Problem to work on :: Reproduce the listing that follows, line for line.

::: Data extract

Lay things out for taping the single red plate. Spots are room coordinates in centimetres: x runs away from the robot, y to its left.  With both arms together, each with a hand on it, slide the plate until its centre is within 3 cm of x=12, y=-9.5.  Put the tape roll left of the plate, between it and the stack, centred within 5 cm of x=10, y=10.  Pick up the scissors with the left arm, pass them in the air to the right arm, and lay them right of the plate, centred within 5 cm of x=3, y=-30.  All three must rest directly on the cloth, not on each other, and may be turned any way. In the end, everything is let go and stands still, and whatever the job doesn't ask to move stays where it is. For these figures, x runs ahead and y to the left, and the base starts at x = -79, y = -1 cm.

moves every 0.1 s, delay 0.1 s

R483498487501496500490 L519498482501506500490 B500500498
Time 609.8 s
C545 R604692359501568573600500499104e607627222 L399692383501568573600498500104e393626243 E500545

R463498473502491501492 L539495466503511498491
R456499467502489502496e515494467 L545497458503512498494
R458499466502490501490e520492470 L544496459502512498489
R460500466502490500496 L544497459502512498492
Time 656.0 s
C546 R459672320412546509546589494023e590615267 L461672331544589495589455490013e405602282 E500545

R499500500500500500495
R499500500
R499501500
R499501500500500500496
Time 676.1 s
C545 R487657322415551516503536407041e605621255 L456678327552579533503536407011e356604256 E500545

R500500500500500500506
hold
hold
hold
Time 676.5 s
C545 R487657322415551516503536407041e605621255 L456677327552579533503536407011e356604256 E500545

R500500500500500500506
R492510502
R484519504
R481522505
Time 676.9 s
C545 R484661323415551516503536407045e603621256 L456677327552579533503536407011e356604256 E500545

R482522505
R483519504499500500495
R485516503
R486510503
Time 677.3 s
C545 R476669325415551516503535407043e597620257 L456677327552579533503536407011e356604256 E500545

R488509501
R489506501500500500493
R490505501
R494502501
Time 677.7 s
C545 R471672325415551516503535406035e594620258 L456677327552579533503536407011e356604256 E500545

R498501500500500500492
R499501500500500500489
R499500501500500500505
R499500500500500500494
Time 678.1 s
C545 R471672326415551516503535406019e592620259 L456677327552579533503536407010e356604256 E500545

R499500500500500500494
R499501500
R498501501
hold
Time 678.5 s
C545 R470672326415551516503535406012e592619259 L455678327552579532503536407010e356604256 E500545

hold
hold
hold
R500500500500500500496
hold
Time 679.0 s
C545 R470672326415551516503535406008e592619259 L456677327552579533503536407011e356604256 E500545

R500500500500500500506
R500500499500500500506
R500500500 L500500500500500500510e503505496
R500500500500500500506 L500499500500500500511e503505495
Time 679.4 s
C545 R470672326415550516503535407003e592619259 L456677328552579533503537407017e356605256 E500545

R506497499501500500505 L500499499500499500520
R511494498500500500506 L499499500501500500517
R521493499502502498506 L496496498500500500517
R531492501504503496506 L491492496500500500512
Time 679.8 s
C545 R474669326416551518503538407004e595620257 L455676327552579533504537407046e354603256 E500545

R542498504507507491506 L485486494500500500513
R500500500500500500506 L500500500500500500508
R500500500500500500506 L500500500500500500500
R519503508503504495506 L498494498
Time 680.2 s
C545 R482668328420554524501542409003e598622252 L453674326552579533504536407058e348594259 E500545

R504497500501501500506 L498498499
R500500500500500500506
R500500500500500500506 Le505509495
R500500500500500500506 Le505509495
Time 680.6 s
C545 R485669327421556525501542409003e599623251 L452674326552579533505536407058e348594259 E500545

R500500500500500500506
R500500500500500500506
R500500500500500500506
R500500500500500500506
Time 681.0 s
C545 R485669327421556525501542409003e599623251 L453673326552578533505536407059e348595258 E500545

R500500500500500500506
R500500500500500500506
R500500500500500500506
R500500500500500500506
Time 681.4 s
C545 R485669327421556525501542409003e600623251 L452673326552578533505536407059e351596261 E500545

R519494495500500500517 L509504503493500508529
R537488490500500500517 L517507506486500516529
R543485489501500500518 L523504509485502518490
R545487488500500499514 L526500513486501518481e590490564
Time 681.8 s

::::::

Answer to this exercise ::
Lay things out for taping the single red plate. Spots are room coordinates in centimetres: x runs away from the robot, y to its left.  With both arms together, each with a hand on it, slide the plate until its centre is within 3 cm of x=12, y=-9.5.  Put the tape roll left of the plate, between it and the stack, centred within 5 cm of x=10, y=10.  Pick up the scissors with the left arm, pass them in the air to the right arm, and lay them right of the plate, centred within 5 cm of x=3, y=-30.  All three must rest directly on the cloth, not on each other, and may be turned any way. In the end, everything is let go and stands still, and whatever the job doesn't ask to move stays where it is. For these figures, x runs ahead and y to the left, and the base starts at x = -79, y = -1 cm.

moves every 0.1 s, delay 0.1 s

R483498487501496500490 L519498482501506500490 B500500498
Time 609.8 s
C545 R604692359501568573600500499104e607627222 L399692383501568573600498500104e393626243 E500545

R463498473502491501492 L539495466503511498491
R456499467502489502496e515494467 L545497458503512498494
R458499466502490501490e520492470 L544496459502512498489
R460500466502490500496 L544497459502512498492
Time 656.0 s
C546 R459672320412546509546589494023e590615267 L461672331544589495589455490013e405602282 E500545

R499500500500500500495
R499500500
R499501500
R499501500500500500496
Time 676.1 s
C545 R487657322415551516503536407041e605621255 L456678327552579533503536407011e356604256 E500545

R500500500500500500506
hold
hold
hold
Time 676.5 s
C545 R487657322415551516503536407041e605621255 L456677327552579533503536407011e356604256 E500545

R500500500500500500506
R492510502
R484519504
R481522505
Time 676.9 s
C545 R484661323415551516503536407045e603621256 L456677327552579533503536407011e356604256 E500545

R482522505
R483519504499500500495
R485516503
R486510503
Time 677.3 s
C545 R476669325415551516503535407043e597620257 L456677327552579533503536407011e356604256 E500545

R488509501
R489506501500500500493
R490505501
R494502501
Time 677.7 s
C545 R471672325415551516503535406035e594620258 L456677327552579533503536407011e356604256 E500545

R498501500500500500492
R499501500500500500489
R499500501500500500505
R499500500500500500494
Time 678.1 s
C545 R471672326415551516503535406019e592620259 L456677327552579533503536407010e356604256 E500545

R499500500500500500494
R499501500
R498501501
hold
Time 678.5 s
C545 R470672326415551516503535406012e592619259 L455678327552579532503536407010e356604256 E500545

hold
hold
hold
R500500500500500500496
hold
Time 679.0 s
C545 R470672326415551516503535406008e592619259 L456677327552579533503536407011e356604256 E500545

R500500500500500500506
R500500499500500500506
R500500500 L500500500500500500510e503505496
R500500500500500500506 L500499500500500500511e503505495
Time 679.4 s
C545 R470672326415550516503535407003e592619259 L456677328552579533503537407017e356605256 E500545

R506497499501500500505 L500499499500499500520
R511494498500500500506 L499499500501500500517
R521493499502502498506 L496496498500500500517
R531492501504503496506 L491492496500500500512
Time 679.8 s
C545 R474669326416551518503538407004e595620257 L455676327552579533504537407046e354603256 E500545

R542498504507507491506 L485486494500500500513
R500500500500500500506 L500500500500500500508
R500500500500500500506 L500500500500500500500
R519503508503504495506 L498494498
Time 680.2 s
C545 R482668328420554524501542409003e598622252 L453674326552579533504536407058e348594259 E500545

R504497500501501500506 L498498499
R500500500500500500506
R500500500500500500506 Le505509495
R500500500500500500506 Le505509495
Time 680.6 s
C545 R485669327421556525501542409003e599623251 L452674326552579533505536407058e348594259 E500545

R500500500500500500506
R500500500500500500506
R500500500500500500506
R500500500500500500506
Time 681.0 s
C545 R485669327421556525501542409003e599623251 L453673326552578533505536407059e348595258 E500545

R500500500500500500506
R500500500500500500506
R500500500500500500506
R500500500500500500506
Time 681.4 s
C545 R485669327421556525501542409003e600623251 L452673326552578533505536407059e351596261 E500545

R519494495500500500517 L509504503493500508529
R537488490500500500517 L517507506486500516529
R543485489501500500518 L523504509485502518490
R545487488500500499514 L526500513486501518481e590490564
Time 681.8 s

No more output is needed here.